Fue al pasar por un puente de palos, debilitado por la crecida del cauce, cuando ella, que se
había aventurado sola a realizar la travesía, cayó al agua. La estructura del puente se hundió
totalmente, por lo que él sólo pudo sentir, desde la orilla, la súplica de su mirada espantada y
mojada. Eran esos mismos ojos verdes, repletos de agua y de miedo, los que Humberto ya no
dejaría de ver el resto de su vida. Ella no sabía nadar, y, aunque él enseguida se lanzó a las
aguas crecidas, no la pudo encontrar. Cuando se agotó, no quiso dejarse morir, tal vez
posponiendo así entonces esa decisión. Por eso se arrastró hasta la orilla y allí lloró hasta la
extenuación.
El río se mantuvo crecido y rápido durante varios días, quizás por ello nunca la
encontraron. Y Humberto entonces se dejó caer en un pozo oscuro y denso de tristeza y
depresión.
Aunque continuó trabajando en la fábrica, la desolación creciente le fue carcomiendo las
ganas de seguir viviendo. De modo que se le veía cada día más demacrado y hundido. Y al
final, al otoño siguiente, alguien contó que lo vio junto al río. Recortaba con sus manos las
hojas amarillas de los fresnos, antes de echarlas al agua. Aquellas hojas tenían la misma forma
y color que los corazones que él hacía en el taller. Quien lo vio aquella mañana, se acercó para
preguntarle; pero él sólo dijo: “Son para la ondina”.

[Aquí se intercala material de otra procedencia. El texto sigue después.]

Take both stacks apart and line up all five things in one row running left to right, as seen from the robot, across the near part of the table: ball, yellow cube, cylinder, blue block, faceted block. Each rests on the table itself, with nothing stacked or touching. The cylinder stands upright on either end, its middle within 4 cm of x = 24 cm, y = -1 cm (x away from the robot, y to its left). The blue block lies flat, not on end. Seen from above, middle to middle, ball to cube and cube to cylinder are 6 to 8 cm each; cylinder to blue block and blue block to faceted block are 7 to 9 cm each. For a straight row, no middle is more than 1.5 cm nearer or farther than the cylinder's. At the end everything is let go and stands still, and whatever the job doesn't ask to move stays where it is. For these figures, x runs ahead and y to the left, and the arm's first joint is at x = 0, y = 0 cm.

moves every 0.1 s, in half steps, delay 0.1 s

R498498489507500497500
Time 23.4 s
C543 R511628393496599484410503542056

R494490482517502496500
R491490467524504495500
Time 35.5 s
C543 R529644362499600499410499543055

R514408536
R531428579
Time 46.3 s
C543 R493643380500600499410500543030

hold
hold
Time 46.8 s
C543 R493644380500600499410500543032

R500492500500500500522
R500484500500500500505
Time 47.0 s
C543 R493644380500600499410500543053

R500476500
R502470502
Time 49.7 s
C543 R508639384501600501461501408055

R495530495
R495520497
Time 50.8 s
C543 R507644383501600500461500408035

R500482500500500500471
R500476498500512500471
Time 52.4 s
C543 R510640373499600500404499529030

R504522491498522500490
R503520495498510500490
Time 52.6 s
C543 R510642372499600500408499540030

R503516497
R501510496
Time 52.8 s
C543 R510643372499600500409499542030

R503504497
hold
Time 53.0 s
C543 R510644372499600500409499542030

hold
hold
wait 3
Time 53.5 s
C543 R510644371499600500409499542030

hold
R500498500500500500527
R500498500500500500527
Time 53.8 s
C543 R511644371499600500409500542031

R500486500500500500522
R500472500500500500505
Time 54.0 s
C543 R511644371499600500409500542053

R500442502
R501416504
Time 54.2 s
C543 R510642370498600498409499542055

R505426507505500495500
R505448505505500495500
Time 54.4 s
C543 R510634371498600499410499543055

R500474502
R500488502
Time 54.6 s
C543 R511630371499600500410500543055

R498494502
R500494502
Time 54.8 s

Algunos días después lo vieron de nuevo paseando por la ribera. Las aguas aquel día
también corrían crecidas. Luego nada más se supo de Humberto el metalúrgico. Lo estuvieron
buscando durante mucho tiempo; hasta que el director de la fábrica decidió escribir al
ayuntamiento de Hannover, para que comunicaran a la familia su desaparición. Algunos dijeron
que tal vez se hubiera marchado lejos, para intentar mitigar la tristeza que allí de continuo le
afloraba por su mirada siempre húmeda y desolada; aunque otros, los más fantasiosos,
estaban convencidos de que se había sumergido junto a la ondina a quien unos días antes le
había regalado varios corazones teñidos de otoño.